北アルプス縦走を実現するために6月初めから通い始めたカリスマ鍼灸師の受診は今日で累計20回となった。おかげで、北アルプス後もいくつかの近畿の低山に登ったが、快調そのものであり、日常生活や仕事の上でも前向きに考え積極的に行動できるようになったのだから、ありがたいかぎりである。

今日も門真市の鍼灸院まで電車で1時間半近くかけて受診してきたが、そこでカリスマ鍼灸師から「北村さんは、患者としての、うまく診てもらう能力が高いですね」と言われた。

毎回の診察の前には「最近の様子はどうですか?」と問診があるのだが、私の回答が適切なため診察する側としては適切な処置ができる、という意味らしい。

そう言えば、先日の問診の様子は「同じ痛みでも最近のそれは湿布薬を貼れば収まるようなものに変わってきました」という私の答に対しカリスマ師は「ああ、それは痛みの原因が段々深いところから浅いところに移ってきているからです。もう少しですね」というものであった。
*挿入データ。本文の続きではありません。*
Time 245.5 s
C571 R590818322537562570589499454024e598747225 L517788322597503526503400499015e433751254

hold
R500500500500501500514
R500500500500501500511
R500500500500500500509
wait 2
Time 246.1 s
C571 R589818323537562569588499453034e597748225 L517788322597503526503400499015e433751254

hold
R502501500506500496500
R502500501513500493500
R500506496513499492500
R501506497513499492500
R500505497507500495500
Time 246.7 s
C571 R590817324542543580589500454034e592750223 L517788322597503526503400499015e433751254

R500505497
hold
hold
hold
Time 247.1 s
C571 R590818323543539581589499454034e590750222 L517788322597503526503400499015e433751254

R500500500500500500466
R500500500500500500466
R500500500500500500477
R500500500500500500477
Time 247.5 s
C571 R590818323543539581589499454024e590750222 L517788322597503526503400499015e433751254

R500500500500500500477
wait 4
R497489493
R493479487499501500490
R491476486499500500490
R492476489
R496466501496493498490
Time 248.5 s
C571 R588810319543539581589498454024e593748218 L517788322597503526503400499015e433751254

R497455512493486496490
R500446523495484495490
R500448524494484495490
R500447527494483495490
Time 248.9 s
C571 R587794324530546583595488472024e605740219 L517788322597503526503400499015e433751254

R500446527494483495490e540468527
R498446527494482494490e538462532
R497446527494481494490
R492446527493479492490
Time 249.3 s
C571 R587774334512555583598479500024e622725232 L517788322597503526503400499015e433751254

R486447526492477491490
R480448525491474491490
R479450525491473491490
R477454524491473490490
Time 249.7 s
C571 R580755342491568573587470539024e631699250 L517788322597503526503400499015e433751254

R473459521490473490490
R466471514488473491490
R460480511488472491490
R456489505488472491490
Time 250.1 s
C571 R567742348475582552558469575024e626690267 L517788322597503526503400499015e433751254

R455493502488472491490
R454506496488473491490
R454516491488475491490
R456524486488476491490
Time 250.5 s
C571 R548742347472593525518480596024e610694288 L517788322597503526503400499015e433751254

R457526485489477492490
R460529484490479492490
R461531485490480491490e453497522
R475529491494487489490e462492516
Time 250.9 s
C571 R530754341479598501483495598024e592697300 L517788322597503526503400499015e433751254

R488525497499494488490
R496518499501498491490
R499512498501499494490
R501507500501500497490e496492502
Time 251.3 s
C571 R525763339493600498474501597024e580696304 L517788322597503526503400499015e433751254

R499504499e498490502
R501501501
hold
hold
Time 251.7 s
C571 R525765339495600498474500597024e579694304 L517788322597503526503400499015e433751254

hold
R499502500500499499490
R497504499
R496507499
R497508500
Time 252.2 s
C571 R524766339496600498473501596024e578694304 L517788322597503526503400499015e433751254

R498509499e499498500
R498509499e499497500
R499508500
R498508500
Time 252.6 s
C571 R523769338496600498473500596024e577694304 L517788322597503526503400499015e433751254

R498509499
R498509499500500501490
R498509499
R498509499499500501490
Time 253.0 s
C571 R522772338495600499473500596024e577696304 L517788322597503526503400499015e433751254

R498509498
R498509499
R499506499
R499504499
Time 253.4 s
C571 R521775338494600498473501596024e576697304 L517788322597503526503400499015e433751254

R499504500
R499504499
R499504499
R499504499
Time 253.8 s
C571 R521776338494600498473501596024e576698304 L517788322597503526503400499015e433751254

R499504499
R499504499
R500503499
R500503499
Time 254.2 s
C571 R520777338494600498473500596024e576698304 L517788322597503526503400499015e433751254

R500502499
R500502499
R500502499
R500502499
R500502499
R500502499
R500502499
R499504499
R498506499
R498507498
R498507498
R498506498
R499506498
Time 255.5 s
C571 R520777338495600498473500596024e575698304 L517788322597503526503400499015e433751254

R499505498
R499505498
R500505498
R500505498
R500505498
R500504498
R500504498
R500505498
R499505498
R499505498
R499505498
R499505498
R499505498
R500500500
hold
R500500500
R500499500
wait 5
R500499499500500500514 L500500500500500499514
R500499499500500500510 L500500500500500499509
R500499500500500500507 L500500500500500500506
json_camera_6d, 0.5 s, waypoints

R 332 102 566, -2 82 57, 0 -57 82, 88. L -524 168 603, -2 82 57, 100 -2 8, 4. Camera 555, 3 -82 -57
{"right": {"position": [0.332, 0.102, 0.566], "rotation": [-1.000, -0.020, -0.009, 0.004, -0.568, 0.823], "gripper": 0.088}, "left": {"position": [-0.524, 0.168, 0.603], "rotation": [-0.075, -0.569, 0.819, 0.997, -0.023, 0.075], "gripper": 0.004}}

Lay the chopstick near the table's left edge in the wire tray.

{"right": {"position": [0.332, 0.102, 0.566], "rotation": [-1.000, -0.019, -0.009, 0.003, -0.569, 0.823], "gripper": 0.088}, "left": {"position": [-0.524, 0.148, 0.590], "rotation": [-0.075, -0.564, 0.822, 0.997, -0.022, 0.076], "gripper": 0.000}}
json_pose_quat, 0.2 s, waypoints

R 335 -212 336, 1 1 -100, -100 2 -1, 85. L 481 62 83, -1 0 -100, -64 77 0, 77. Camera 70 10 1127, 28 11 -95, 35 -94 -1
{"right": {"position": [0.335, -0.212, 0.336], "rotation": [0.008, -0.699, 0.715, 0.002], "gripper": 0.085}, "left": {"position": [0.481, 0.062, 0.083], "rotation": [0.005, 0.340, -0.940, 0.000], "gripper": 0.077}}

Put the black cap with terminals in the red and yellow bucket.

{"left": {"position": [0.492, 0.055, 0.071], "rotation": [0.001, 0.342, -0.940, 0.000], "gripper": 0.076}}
今日の問診の応答は「最近は腰痛を感じる時のほうが半分を切るくらいに少なくなったので、たまに痛みを感じるくらいになりました。またその痛みの種類は腰の奥のほうで、どーんと重いタイプです」に対して「腰のほうの治療はほぼ終わりかけているので、今日からは肩や背中など上半身主体に切り替えましょう」というものであった。

またこういうこともあった。ある日の夜は、いつもならベッドに入ってすぐに感じる背骨のギクッという激痛がなかったので、翌朝にその旨をメールで報告したところ、「わかりました。昨日はある新しい治療法を試したのですが、それが効いたのかもしれませんね」との返答であった。

なるほど、医師でも名医と言われる人はパソコン画面や検査データ表を見るだけでなく、手を当てること(手当て)と問診がうまいと聞いている。診察する側にも上手いと下手があるとすれば、診てもらう患者の側にも上手いと下手があるのかもしれない。片方だけで治すのではなく、双方が協力してこそ治療の効果があるのだなあと感じた。

同じことは、職場での上司と部下にも当てはまるような気がして、生半可なセミナーよりは得るものが大きかった半日であった。